Intervention de Denys Robiliard

Séance en hémicycle du 27 février 2014 à 9h30
Prise d'acte de rupture du contrat de travail par le salarié — Discussion générale

Photo issue du site de l'Assemblée nationale ou de WikipediaDenys Robiliard :

Madame la présidente, monsieur le ministre, mes chers collègues, les orateurs qui m’ont précédé ayant déjà dit beaucoup de choses sur cette proposition de loi importante, mais consistant en un article unique, les autres intervenants auront sans doute un peu de mal à épuiser leur temps de parole…

Cela a été dit, la prise d’acte de la rupture du contrat de travail par le salarié est une institution prétorienne résultant de l’appréciation par la Cour de cassation de situations extrêmement concrètes se présentant en matière de droit du travail : il peut s’agir d’un salarié qui n’est plus payé, sans être pour autant licencié, d’un salarié qui, victime de harcèlement, doit quitter son entreprise et n’a pour cela le choix qu’entre la démission et la résiliation judiciaire. Cette procédure de résiliation judiciaire présente l’inconvénient de prendre beaucoup de temps, car c’est une décision qui ne peut intervenir qu’au fond – le juge des référés est doublement incompétent en la matière : à la fois pour prononcer la résiliation d’un contrat et en matière sociale.

Au fil des années, la Cour de cassation a construit, me semble-t-il, une institution équilibrée. J’aurai l’occasion de revenir sur ce point lorsque nous en viendrons à l’examen des amendements déposés par l’opposition, qui tendent justement à modifier l’équilibre de l’institution que j’ai évoquée. Actuellement, lorsqu’un salarié veut quitter son entreprise, il peut le faire de manière formalisée ou non. S’il opte pour la démission, dès lors que des éléments antérieurs ou contemporains de la rupture donnent à cette démission un caractère équivoque, elle peut être requalifiée – c’est le domaine de la prise d’acte. Parfois, la prise d’acte n’est pas du tout équivoque : je pense aux cas où le salarié indique par écrit à son employeur que son départ est dû à la faute de celui-ci, du fait qu’il n’a pas été payé, qu’il a été harcelé, ou encore que son contrat de travail a été unilatéralement modifié.
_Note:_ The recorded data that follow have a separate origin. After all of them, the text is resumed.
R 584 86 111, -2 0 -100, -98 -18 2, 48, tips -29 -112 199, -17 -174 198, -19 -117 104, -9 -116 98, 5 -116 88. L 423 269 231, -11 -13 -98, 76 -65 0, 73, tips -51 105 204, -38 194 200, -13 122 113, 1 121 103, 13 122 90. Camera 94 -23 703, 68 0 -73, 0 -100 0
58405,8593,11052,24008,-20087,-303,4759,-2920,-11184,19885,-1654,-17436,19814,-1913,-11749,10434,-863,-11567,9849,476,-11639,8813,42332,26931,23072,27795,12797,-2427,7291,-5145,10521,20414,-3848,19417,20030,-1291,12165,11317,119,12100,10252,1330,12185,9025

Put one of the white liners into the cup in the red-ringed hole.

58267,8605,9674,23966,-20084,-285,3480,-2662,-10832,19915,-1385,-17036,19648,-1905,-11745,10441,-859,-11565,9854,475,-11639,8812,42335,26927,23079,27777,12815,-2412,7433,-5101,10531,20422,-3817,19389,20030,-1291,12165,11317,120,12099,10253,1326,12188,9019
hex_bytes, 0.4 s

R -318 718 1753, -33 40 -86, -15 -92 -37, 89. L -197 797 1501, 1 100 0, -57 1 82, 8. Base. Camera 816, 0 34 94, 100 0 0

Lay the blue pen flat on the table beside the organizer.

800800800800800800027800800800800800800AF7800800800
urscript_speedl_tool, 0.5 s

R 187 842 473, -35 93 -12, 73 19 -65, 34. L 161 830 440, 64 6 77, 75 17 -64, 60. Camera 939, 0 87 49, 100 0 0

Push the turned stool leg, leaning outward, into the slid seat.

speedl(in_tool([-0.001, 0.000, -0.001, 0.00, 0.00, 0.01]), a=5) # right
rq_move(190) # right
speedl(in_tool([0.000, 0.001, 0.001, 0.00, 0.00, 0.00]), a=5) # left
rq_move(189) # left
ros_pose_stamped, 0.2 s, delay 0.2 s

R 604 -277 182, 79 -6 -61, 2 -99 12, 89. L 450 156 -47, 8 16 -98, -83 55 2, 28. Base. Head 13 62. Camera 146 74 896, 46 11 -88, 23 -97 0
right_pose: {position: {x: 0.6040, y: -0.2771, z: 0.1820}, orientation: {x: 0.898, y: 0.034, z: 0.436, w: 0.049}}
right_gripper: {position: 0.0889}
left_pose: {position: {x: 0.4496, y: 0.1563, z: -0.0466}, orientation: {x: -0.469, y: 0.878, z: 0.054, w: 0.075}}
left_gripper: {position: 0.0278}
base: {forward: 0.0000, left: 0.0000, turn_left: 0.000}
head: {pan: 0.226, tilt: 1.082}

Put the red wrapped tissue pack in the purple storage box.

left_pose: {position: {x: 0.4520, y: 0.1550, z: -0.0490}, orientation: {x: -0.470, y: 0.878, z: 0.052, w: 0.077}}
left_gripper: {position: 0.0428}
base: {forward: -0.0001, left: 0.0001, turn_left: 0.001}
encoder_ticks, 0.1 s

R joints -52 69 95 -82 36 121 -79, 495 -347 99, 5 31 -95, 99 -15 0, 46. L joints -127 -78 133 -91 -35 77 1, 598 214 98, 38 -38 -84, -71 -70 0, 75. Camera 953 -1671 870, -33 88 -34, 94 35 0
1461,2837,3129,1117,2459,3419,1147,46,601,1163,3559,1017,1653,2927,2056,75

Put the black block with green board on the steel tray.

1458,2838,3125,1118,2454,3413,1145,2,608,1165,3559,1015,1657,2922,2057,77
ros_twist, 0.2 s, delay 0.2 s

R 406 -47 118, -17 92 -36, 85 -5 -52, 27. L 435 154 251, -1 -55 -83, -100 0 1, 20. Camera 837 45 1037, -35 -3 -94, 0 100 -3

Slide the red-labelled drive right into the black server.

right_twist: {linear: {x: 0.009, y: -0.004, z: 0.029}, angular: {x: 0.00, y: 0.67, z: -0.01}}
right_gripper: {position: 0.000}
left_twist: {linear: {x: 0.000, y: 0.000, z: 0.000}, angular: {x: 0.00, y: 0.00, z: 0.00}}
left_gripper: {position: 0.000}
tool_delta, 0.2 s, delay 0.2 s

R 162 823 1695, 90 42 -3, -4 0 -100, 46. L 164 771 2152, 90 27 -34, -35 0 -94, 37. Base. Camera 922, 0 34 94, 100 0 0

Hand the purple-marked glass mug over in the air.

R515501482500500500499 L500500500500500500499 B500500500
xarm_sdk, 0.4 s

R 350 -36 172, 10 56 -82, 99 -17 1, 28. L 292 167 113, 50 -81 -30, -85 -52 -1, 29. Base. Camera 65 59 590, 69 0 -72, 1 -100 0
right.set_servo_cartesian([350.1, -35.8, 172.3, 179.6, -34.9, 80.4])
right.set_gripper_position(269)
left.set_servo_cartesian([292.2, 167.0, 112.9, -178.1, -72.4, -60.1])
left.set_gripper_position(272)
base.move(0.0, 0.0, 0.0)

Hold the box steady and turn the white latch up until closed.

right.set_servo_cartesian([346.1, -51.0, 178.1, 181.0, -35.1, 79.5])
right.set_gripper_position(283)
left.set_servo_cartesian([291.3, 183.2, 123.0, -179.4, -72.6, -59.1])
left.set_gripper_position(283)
Dans de tels cas de « ruptures du troisième type » – pour reprendre une expression du conseiller Martinel –, le juge va ramener cette rupture à l’un des deux grands cas connus en droit du travail, à savoir le licenciement et la démission, la faisant ainsi rentrer dans le rang. Ceci fait, elle produira soit les effets d’une démission, soit ceux d’un licenciement. Il s’agit là d’une application spécifique au droit du travail de l’article 1184 du code civil qui prévoit d’une manière générale, en matière de contrats, la condition résolutoire et le siège de l’action en résiliation devant le juge. Il convient de préciser que la jurisprudence admet que la résiliation soit en quelque sorte prononcée de manière unilatérale, dès lors que les circonstances le justifient : c’est le cas en matière de droit civil et de droit commercial, mais aussi en matière de droit social, notamment sous cette déclinaison que constitue la notion de prise d’acte de la rupture, où l’on distingue, de façon classique, l’initiative de la rupture de son imputabilité.